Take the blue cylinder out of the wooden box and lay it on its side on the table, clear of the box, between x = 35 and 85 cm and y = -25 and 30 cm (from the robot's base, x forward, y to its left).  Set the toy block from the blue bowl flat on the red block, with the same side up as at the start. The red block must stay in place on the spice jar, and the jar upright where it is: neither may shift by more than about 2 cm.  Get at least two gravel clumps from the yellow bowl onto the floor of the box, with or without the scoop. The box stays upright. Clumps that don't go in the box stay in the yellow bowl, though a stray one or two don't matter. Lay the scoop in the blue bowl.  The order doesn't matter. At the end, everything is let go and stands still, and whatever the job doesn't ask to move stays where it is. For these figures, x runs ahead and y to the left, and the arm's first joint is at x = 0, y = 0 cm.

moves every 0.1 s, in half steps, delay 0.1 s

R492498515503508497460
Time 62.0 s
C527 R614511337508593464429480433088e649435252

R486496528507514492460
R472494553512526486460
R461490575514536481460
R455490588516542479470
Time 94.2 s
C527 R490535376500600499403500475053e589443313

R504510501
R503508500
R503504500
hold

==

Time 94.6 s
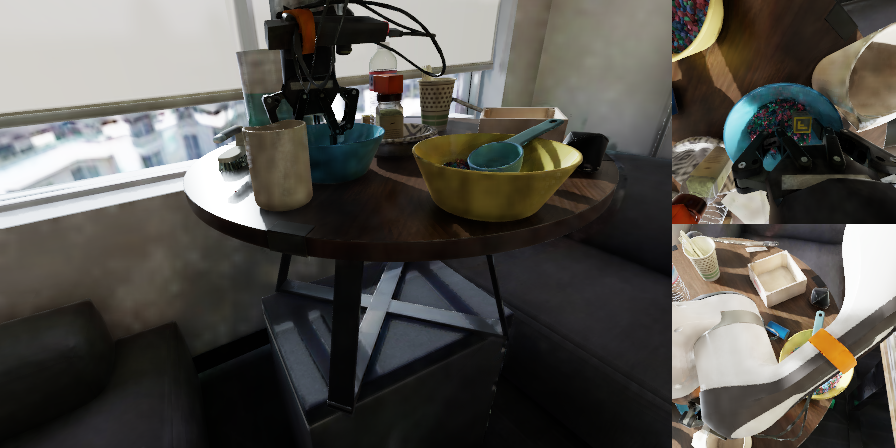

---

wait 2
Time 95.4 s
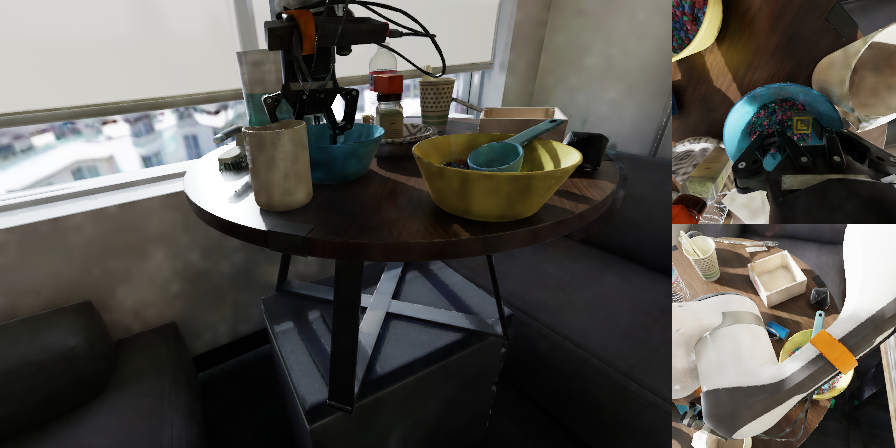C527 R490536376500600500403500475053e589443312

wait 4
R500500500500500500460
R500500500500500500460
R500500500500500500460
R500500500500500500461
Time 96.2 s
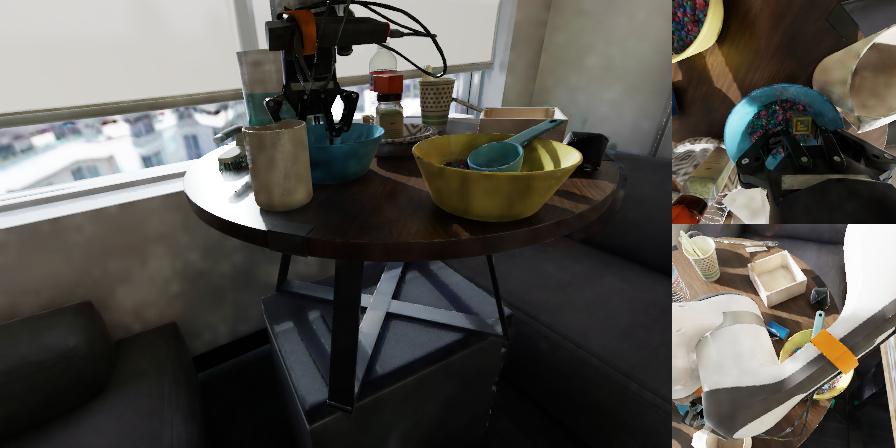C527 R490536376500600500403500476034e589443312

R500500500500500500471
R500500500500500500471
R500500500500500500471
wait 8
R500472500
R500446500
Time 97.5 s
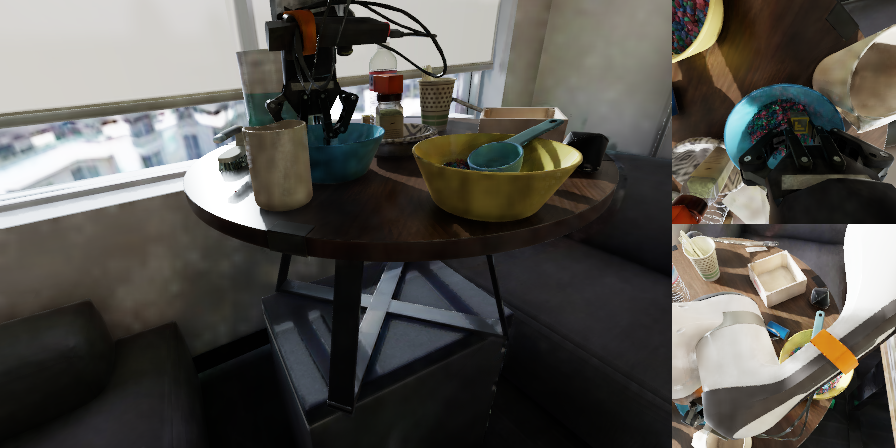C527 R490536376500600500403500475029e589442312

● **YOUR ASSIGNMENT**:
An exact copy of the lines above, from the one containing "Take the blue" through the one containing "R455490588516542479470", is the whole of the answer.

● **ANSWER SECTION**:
Take the blue cylinder out of the wooden box and lay it on its side on the table, clear of the box, between x = 35 and 85 cm and y = -25 and 30 cm (from the robot's base, x forward, y to its left).  Set the toy block from the blue bowl flat on the red block, with the same side up as at the start. The red block must stay in place on the spice jar, and the jar upright where it is: neither may shift by more than about 2 cm.  Get at least two gravel clumps from the yellow bowl onto the floor of the box, with or without the scoop. The box stays upright. Clumps that don't go in the box stay in the yellow bowl, though a stray one or two don't matter. Lay the scoop in the blue bowl.  The order doesn't matter. At the end, everything is let go and stands still, and whatever the job doesn't ask to move stays where it is. For these figures, x runs ahead and y to the left, and the arm's first joint is at x = 0, y = 0 cm.

moves every 0.1 s, in half steps, delay 0.1 s

R492498515503508497460
Time 62.0 s
C527 R614511337508593464429480433088e649435252

R486496528507514492460
R472494553512526486460
R461490575514536481460
R455490588516542479470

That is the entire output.